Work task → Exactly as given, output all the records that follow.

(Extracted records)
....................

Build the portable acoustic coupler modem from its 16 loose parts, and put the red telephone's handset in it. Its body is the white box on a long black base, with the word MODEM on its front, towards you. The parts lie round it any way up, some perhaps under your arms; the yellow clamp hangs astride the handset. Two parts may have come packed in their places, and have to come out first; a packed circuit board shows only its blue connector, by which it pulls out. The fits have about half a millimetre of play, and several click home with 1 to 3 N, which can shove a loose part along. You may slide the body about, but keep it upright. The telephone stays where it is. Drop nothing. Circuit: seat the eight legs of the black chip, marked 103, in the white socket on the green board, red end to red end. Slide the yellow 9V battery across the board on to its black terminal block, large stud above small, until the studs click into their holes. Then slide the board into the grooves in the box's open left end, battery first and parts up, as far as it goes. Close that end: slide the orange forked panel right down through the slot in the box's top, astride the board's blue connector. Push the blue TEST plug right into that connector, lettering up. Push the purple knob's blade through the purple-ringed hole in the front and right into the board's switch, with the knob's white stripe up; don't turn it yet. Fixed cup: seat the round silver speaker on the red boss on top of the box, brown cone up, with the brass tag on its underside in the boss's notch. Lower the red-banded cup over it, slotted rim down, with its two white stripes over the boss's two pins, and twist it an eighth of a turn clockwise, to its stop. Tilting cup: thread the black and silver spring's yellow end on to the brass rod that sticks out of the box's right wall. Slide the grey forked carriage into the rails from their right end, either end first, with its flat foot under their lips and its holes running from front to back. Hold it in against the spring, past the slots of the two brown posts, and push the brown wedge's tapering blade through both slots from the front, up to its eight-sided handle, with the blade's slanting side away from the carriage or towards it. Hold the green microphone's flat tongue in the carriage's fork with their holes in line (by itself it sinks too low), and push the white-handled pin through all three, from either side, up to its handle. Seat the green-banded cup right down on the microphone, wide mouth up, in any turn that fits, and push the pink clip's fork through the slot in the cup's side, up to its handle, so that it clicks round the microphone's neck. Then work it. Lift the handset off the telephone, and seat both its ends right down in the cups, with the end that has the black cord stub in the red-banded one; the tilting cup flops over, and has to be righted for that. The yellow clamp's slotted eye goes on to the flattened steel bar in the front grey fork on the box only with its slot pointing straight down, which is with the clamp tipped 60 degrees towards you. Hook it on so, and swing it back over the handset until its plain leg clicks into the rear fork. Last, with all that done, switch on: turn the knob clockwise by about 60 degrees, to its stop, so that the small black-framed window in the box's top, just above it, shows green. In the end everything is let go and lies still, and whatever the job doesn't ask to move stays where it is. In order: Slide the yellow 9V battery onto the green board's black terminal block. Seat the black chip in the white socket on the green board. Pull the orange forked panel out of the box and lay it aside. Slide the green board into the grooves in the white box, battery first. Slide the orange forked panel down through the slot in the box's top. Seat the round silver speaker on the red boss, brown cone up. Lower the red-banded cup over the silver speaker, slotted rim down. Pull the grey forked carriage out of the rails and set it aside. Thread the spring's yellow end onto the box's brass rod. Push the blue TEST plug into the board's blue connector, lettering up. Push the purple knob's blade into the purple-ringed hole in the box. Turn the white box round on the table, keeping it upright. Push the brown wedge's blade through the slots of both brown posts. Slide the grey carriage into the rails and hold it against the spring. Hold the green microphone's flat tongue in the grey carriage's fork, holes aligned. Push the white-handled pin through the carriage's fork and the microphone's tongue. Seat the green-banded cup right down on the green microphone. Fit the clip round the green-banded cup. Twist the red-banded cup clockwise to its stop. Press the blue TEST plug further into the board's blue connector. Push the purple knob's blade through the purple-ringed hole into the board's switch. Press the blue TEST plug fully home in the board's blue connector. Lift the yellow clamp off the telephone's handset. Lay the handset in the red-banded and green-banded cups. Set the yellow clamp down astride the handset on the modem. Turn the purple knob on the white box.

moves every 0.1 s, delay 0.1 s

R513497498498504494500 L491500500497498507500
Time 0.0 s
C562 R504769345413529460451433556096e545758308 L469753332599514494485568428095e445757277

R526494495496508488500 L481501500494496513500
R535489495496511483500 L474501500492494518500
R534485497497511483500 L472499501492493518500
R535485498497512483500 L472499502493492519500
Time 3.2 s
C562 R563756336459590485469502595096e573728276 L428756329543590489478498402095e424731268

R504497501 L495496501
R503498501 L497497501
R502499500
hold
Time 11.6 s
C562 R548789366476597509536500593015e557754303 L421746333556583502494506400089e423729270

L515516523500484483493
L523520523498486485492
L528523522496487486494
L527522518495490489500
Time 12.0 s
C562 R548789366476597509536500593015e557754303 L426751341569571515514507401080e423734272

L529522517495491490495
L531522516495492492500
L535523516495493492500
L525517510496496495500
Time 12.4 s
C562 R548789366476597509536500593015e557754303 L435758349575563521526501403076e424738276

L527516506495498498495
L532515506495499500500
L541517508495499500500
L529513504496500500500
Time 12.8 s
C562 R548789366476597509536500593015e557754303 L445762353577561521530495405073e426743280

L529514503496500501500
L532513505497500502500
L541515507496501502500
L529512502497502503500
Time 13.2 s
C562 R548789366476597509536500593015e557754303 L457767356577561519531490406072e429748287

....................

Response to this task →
Build the portable acoustic coupler modem from its 16 loose parts, and put the red telephone's handset in it. Its body is the white box on a long black base, with the word MODEM on its front, towards you. The parts lie round it any way up, some perhaps under your arms; the yellow clamp hangs astride the handset. Two parts may have come packed in their places, and have to come out first; a packed circuit board shows only its blue connector, by which it pulls out. The fits have about half a millimetre of play, and several click home with 1 to 3 N, which can shove a loose part along. You may slide the body about, but keep it upright. The telephone stays where it is. Drop nothing. Circuit: seat the eight legs of the black chip, marked 103, in the white socket on the green board, red end to red end. Slide the yellow 9V battery across the board on to its black terminal block, large stud above small, until the studs click into their holes. Then slide the board into the grooves in the box's open left end, battery first and parts up, as far as it goes. Close that end: slide the orange forked panel right down through the slot in the box's top, astride the board's blue connector. Push the blue TEST plug right into that connector, lettering up. Push the purple knob's blade through the purple-ringed hole in the front and right into the board's switch, with the knob's white stripe up; don't turn it yet. Fixed cup: seat the round silver speaker on the red boss on top of the box, brown cone up, with the brass tag on its underside in the boss's notch. Lower the red-banded cup over it, slotted rim down, with its two white stripes over the boss's two pins, and twist it an eighth of a turn clockwise, to its stop. Tilting cup: thread the black and silver spring's yellow end on to the brass rod that sticks out of the box's right wall. Slide the grey forked carriage into the rails from their right end, either end first, with its flat foot under their lips and its holes running from front to back. Hold it in against the spring, past the slots of the two brown posts, and push the brown wedge's tapering blade through both slots from the front, up to its eight-sided handle, with the blade's slanting side away from the carriage or towards it. Hold the green microphone's flat tongue in the carriage's fork with their holes in line (by itself it sinks too low), and push the white-handled pin through all three, from either side, up to its handle. Seat the green-banded cup right down on the microphone, wide mouth up, in any turn that fits, and push the pink clip's fork through the slot in the cup's side, up to its handle, so that it clicks round the microphone's neck. Then work it. Lift the handset off the telephone, and seat both its ends right down in the cups, with the end that has the black cord stub in the red-banded one; the tilting cup flops over, and has to be righted for that. The yellow clamp's slotted eye goes on to the flattened steel bar in the front grey fork on the box only with its slot pointing straight down, which is with the clamp tipped 60 degrees towards you. Hook it on so, and swing it back over the handset until its plain leg clicks into the rear fork. Last, with all that done, switch on: turn the knob clockwise by about 60 degrees, to its stop, so that the small black-framed window in the box's top, just above it, shows green. In the end everything is let go and lies still, and whatever the job doesn't ask to move stays where it is. In order: Slide the yellow 9V battery onto the green board's black terminal block. Seat the black chip in the white socket on the green board. Pull the orange forked panel out of the box and lay it aside. Slide the green board into the grooves in the white box, battery first. Slide the orange forked panel down through the slot in the box's top. Seat the round silver speaker on the red boss, brown cone up. Lower the red-banded cup over the silver speaker, slotted rim down. Pull the grey forked carriage out of the rails and set it aside. Thread the spring's yellow end onto the box's brass rod. Push the blue TEST plug into the board's blue connector, lettering up. Push the purple knob's blade into the purple-ringed hole in the box. Turn the white box round on the table, keeping it upright. Push the brown wedge's blade through the slots of both brown posts. Slide the grey carriage into the rails and hold it against the spring. Hold the green microphone's flat tongue in the grey carriage's fork, holes aligned. Push the white-handled pin through the carriage's fork and the microphone's tongue. Seat the green-banded cup right down on the green microphone. Fit the clip round the green-banded cup. Twist the red-banded cup clockwise to its stop. Press the blue TEST plug further into the board's blue connector. Push the purple knob's blade through the purple-ringed hole into the board's switch. Press the blue TEST plug fully home in the board's blue connector. Lift the yellow clamp off the telephone's handset. Lay the handset in the red-banded and green-banded cups. Set the yellow clamp down astride the handset on the modem. Turn the purple knob on the white box.

moves every 0.1 s, delay 0.1 s

R513497498498504494500 L491500500497498507500
Time 0.0 s
C562 R504769345413529460451433556096e545758308 L469753332599514494485568428095e445757277

R526494495496508488500 L481501500494496513500
R535489495496511483500 L474501500492494518500
R534485497497511483500 L472499501492493518500
R535485498497512483500 L472499502493492519500
Time 3.2 s
C562 R563756336459590485469502595096e573728276 L428756329543590489478498402095e424731268

R504497501 L495496501
R503498501 L497497501
R502499500
hold
Time 11.6 s
C562 R548789366476597509536500593015e557754303 L421746333556583502494506400089e423729270

L515516523500484483493
L523520523498486485492
L528523522496487486494
L527522518495490489500
Time 12.0 s
C562 R548789366476597509536500593015e557754303 L426751341569571515514507401080e423734272

L529522517495491490495
L531522516495492492500
L535523516495493492500
L525517510496496495500
Time 12.4 s
C562 R548789366476597509536500593015e557754303 L435758349575563521526501403076e424738276

L527516506495498498495
L532515506495499500500
L541517508495499500500
L529513504496500500500
Time 12.8 s
C562 R548789366476597509536500593015e557754303 L445762353577561521530495405073e426743280

L529514503496500501500
L532513505497500502500
L541515507496501502500
L529512502497502503500
Time 13.2 s
C562 R548789366476597509536500593015e557754303 L457767356577561519531490406072e429748287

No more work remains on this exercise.